A Master-Equation Reduction of the SGP4 Propagator from TLE to Topocentric Look Angle

Abstract

I present a fully expanded derivation of the Simplified General Perturbations 4 (SGP4) propagator as it appears in a working surveillance pipeline that ingests Two-Line Element (TLE) sets, propagates each catalog object, and reduces the result to topocentric azimuth and elevation at a fixed ground station. The classical SGP4 model is well documented in *Spacetrack Report No. 3* and in Vallado's revisitation, but the published descriptions are organized around a Fortran reference implementation, which obscures the algebraic structure of the propagator. I rewrite the entire chain as a sequence of seven composable operators, each with an explicit input and output signature, and I collapse the chain into a single boxed master equation per satellite. I also derive a compact implicit-triplet form, a Lyddane Kepler equation followed by a perturbed radius and a three-axis rotation, that is more tractable for inspection and debugging than the operator chain. The topocentric reduction is treated as a separate composition layer: a sidereal rotation into the Earth-fixed frame, a difference against the ground-station vector, and a projection onto the local south-east-zenith basis.

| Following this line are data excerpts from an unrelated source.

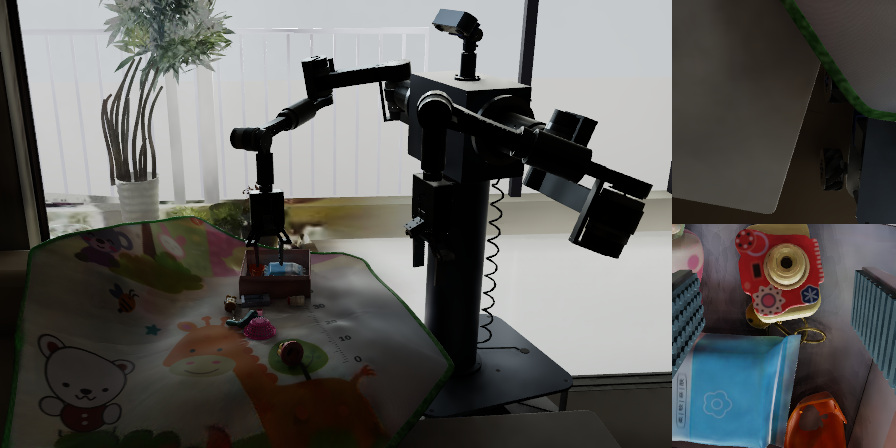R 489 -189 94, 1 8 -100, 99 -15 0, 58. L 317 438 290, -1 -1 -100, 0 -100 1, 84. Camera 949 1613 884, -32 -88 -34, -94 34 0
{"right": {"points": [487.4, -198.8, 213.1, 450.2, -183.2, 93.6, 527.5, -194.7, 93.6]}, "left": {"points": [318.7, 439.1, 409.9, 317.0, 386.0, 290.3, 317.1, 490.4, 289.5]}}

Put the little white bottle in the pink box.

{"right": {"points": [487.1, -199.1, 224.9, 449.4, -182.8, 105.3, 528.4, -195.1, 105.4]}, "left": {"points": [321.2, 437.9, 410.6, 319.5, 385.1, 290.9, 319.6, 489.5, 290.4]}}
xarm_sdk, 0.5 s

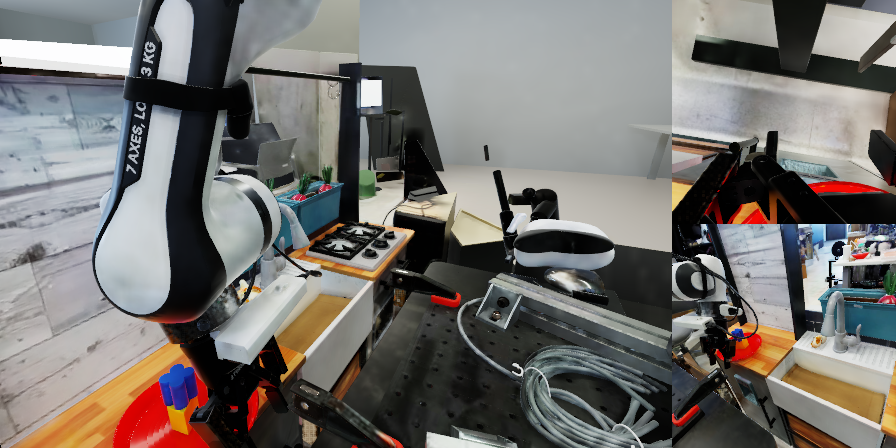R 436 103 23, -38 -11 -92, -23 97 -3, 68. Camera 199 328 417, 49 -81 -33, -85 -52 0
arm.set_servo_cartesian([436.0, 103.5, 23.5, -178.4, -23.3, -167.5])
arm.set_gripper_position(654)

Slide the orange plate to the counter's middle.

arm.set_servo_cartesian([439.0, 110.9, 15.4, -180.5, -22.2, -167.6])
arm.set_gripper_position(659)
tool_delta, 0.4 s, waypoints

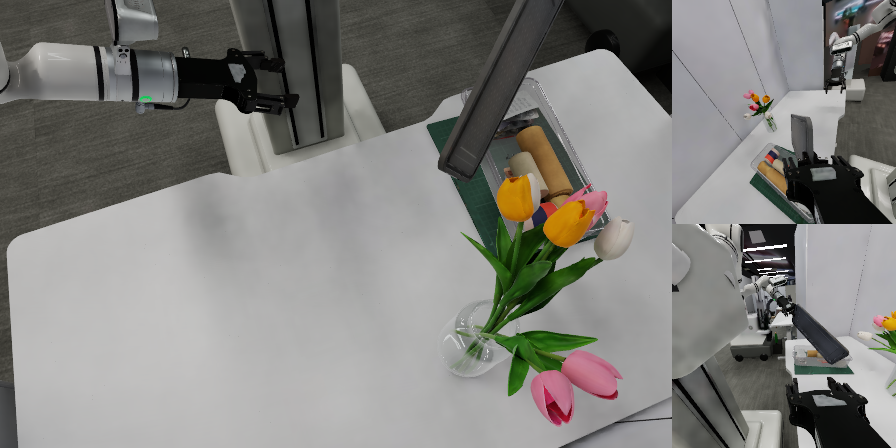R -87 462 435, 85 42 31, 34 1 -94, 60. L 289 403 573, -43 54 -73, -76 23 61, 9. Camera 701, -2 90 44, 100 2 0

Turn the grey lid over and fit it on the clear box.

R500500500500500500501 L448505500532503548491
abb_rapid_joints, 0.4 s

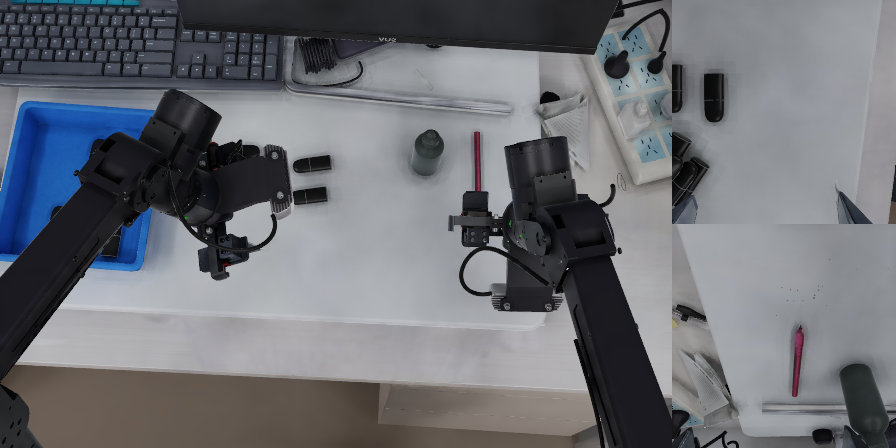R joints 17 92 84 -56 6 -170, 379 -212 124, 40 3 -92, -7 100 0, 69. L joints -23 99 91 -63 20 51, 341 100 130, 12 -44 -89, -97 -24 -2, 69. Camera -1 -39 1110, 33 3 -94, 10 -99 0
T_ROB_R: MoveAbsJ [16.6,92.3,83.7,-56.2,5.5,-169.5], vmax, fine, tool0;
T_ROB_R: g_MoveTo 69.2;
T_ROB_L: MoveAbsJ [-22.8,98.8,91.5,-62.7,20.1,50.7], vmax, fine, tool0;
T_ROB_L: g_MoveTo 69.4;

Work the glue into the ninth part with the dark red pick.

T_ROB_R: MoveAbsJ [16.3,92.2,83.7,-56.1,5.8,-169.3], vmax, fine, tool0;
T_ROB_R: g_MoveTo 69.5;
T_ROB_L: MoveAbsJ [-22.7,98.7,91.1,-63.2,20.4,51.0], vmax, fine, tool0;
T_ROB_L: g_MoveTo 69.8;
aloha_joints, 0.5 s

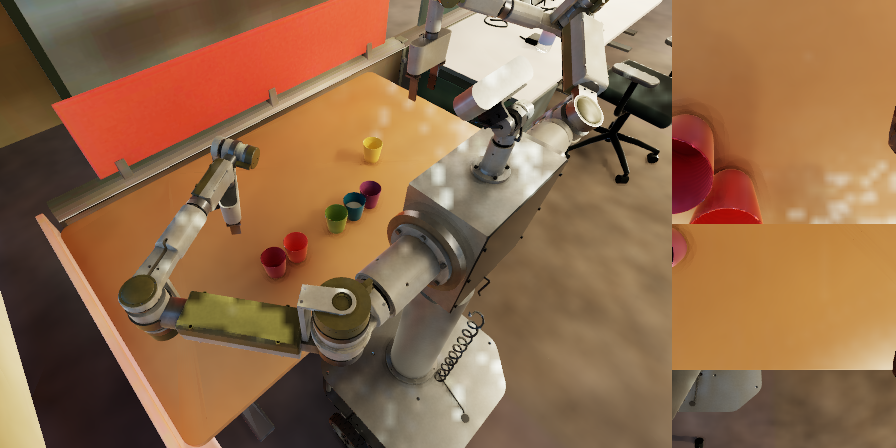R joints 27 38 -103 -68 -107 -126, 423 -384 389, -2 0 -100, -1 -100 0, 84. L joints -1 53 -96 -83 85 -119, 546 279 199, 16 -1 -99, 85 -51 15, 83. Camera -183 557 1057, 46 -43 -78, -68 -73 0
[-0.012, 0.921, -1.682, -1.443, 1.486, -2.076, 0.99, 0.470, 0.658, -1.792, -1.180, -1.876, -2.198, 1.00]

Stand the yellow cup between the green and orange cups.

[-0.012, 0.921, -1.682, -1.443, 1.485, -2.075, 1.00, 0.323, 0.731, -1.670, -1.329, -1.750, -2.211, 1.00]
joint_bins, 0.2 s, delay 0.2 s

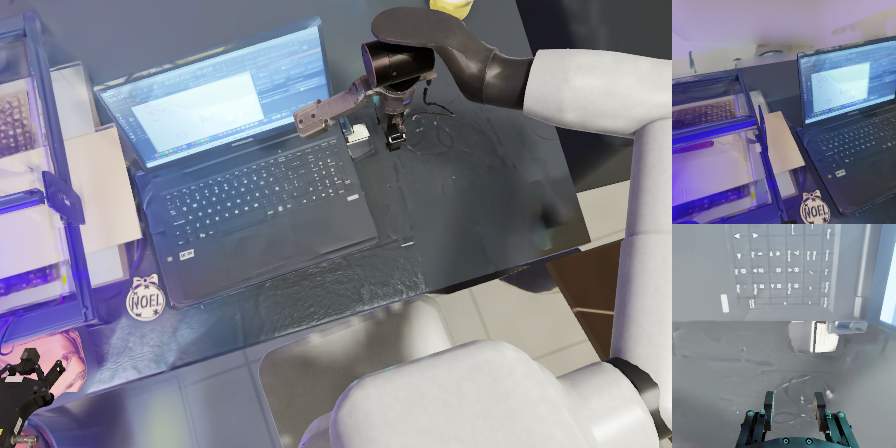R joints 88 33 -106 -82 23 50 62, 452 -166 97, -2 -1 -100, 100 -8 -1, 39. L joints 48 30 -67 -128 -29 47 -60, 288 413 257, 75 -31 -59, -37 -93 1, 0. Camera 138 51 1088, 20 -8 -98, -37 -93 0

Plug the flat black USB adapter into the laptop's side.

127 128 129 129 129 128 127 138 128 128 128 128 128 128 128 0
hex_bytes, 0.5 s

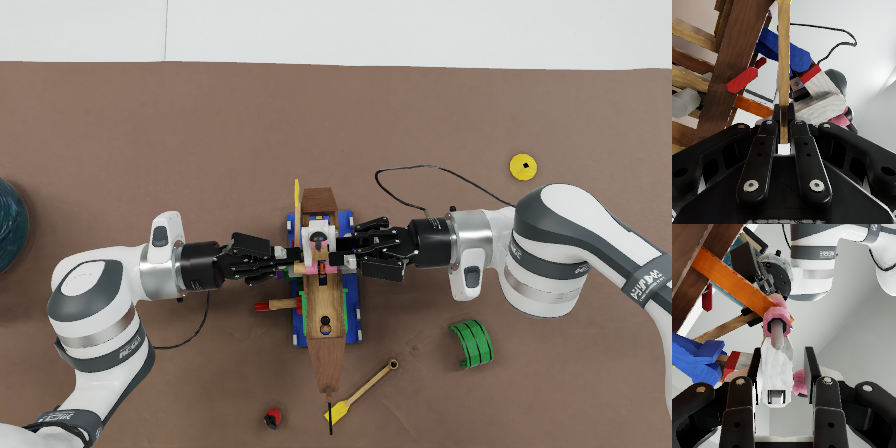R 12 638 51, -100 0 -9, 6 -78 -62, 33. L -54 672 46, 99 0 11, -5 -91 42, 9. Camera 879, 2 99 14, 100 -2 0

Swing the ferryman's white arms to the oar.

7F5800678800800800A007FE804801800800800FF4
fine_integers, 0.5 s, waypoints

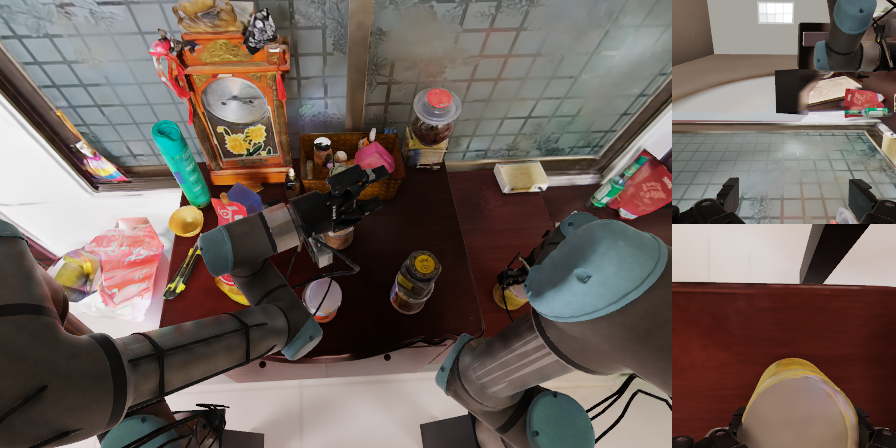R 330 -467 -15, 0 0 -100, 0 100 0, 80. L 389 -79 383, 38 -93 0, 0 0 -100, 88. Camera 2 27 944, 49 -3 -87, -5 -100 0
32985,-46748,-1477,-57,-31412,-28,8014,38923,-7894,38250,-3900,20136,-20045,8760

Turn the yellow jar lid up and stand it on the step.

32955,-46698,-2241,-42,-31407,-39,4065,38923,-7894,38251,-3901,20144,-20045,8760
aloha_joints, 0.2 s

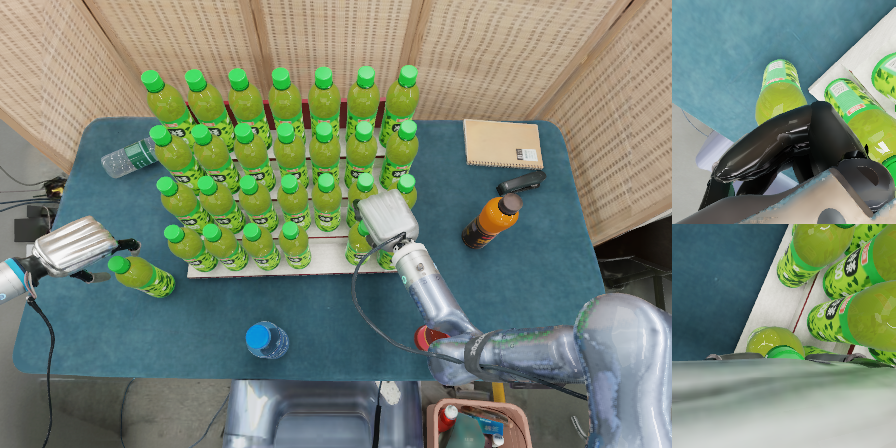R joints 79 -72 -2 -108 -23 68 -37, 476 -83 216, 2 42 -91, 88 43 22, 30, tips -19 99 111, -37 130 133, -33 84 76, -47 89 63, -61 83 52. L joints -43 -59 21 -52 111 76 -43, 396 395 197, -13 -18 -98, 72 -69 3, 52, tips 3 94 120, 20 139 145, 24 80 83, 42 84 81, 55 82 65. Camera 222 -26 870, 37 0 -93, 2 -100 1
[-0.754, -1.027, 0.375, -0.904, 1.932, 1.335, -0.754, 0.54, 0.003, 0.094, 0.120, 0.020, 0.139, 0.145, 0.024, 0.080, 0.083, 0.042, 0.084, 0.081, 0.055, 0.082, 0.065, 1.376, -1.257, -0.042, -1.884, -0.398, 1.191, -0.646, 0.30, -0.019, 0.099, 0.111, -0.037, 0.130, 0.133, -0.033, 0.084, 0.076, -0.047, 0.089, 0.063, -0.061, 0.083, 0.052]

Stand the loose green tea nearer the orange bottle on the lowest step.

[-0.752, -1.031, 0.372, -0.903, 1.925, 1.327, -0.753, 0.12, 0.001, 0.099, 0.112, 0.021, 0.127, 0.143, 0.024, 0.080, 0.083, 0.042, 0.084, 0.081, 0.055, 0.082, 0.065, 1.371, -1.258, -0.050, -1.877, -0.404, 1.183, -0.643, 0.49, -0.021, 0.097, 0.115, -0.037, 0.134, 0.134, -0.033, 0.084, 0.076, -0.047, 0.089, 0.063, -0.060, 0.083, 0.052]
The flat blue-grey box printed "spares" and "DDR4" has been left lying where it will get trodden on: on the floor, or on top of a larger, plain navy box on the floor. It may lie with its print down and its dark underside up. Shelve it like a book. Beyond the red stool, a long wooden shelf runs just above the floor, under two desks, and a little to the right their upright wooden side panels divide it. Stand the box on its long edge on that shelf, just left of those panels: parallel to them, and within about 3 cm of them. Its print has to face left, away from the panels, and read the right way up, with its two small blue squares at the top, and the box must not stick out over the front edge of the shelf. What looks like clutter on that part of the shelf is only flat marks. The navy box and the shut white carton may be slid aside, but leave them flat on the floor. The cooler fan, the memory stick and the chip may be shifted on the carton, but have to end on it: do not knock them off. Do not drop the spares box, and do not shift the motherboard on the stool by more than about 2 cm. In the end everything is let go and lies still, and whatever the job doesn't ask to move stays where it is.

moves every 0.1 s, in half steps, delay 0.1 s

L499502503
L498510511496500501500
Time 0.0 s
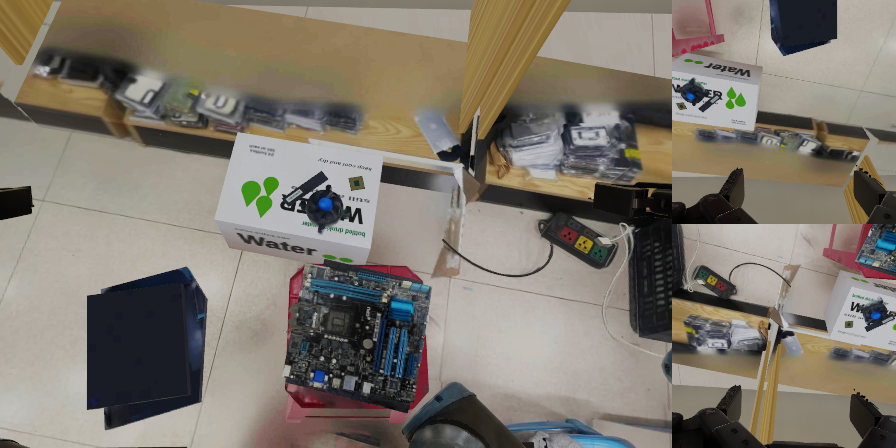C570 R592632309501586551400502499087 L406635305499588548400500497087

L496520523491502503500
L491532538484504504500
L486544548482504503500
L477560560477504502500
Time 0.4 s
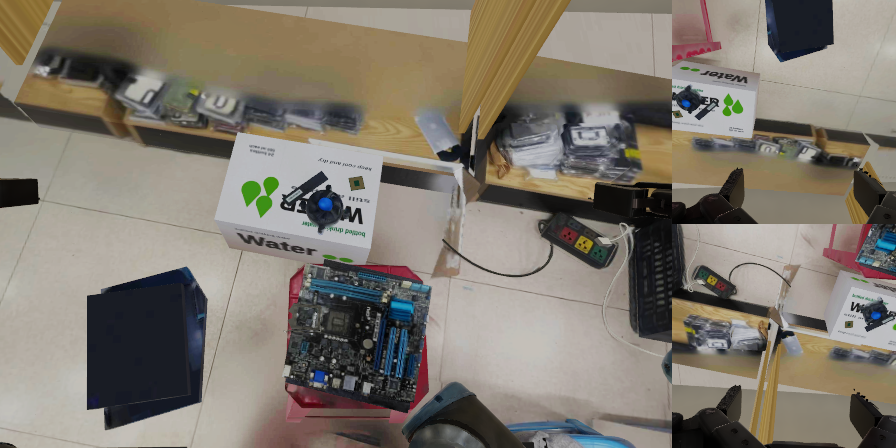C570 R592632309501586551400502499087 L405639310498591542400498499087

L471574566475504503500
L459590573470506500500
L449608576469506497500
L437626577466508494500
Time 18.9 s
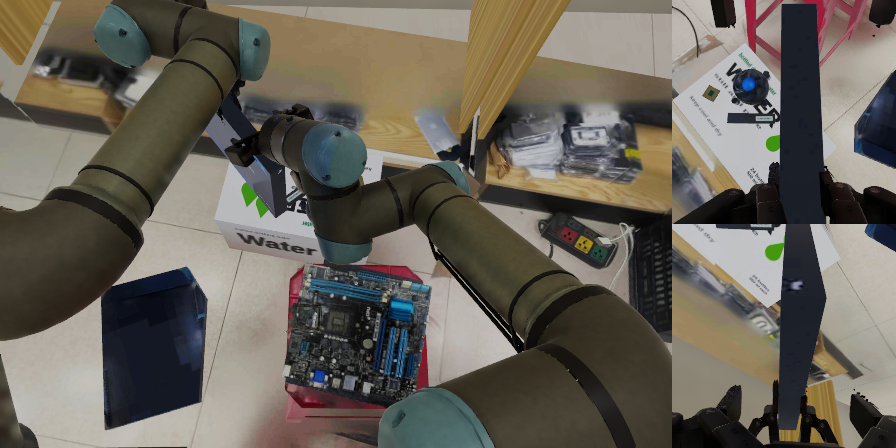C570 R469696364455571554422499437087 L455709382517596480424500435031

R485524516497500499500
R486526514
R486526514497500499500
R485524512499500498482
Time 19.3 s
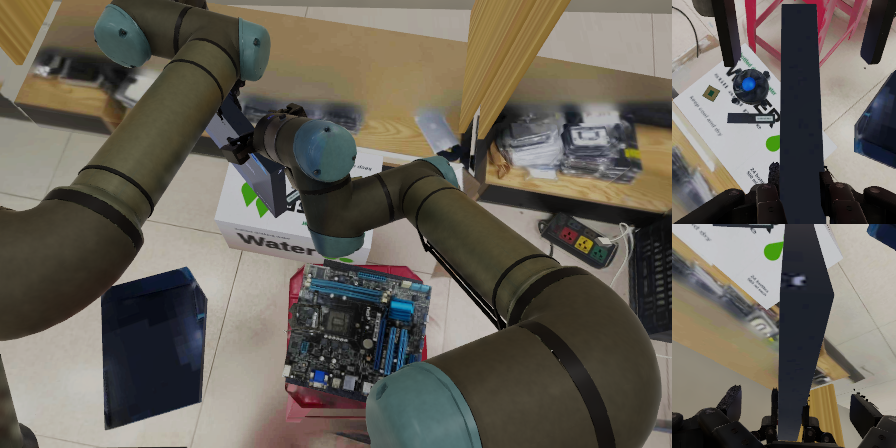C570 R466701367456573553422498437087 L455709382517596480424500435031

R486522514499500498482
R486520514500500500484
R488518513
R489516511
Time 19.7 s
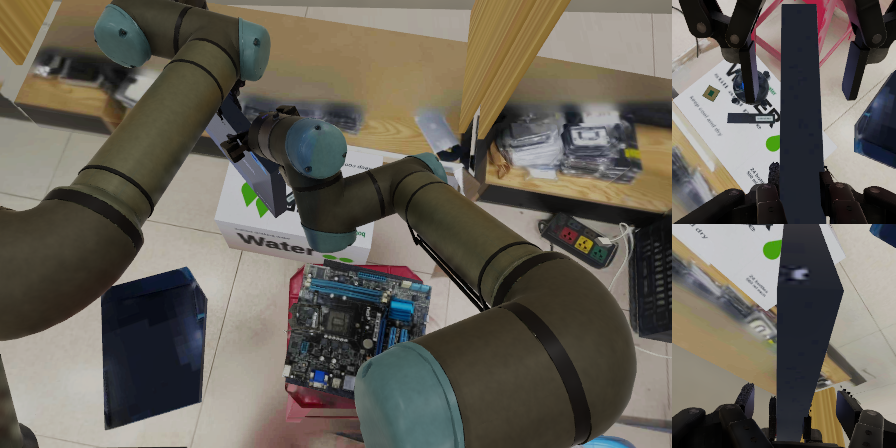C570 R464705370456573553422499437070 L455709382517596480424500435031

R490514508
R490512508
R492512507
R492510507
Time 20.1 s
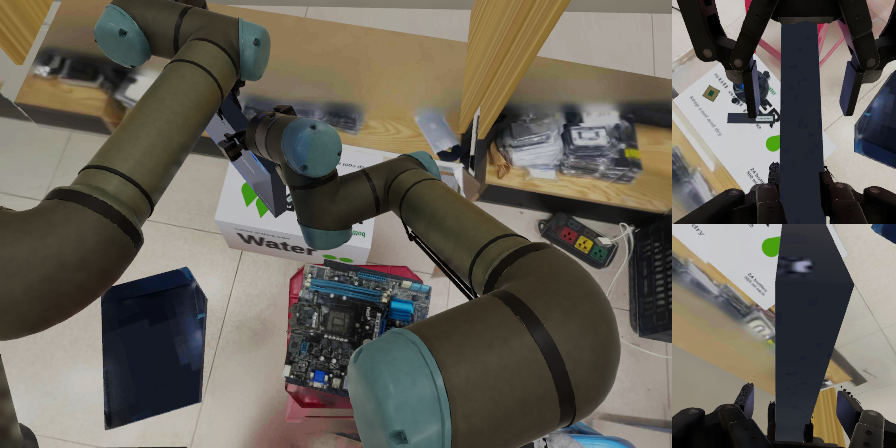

I conclude with a complete variable-accounting table classifying every named scalar in the pipeline as either an external driver (TLE-derived element, evaluation-time clock, or ground-station configuration), a hard-coded physical constant, or a derived intermediate. I validate the implementation against live observations from my own earth station in Austin, Texas, comparing predicted azimuth and elevation against observed pass geometry for a representative set of low-Earth-orbit satellites. The paper is intended as a self-contained reference for engineers implementing SGP4 from scratch and for analysts who need to audit an existing propagator at the equation level.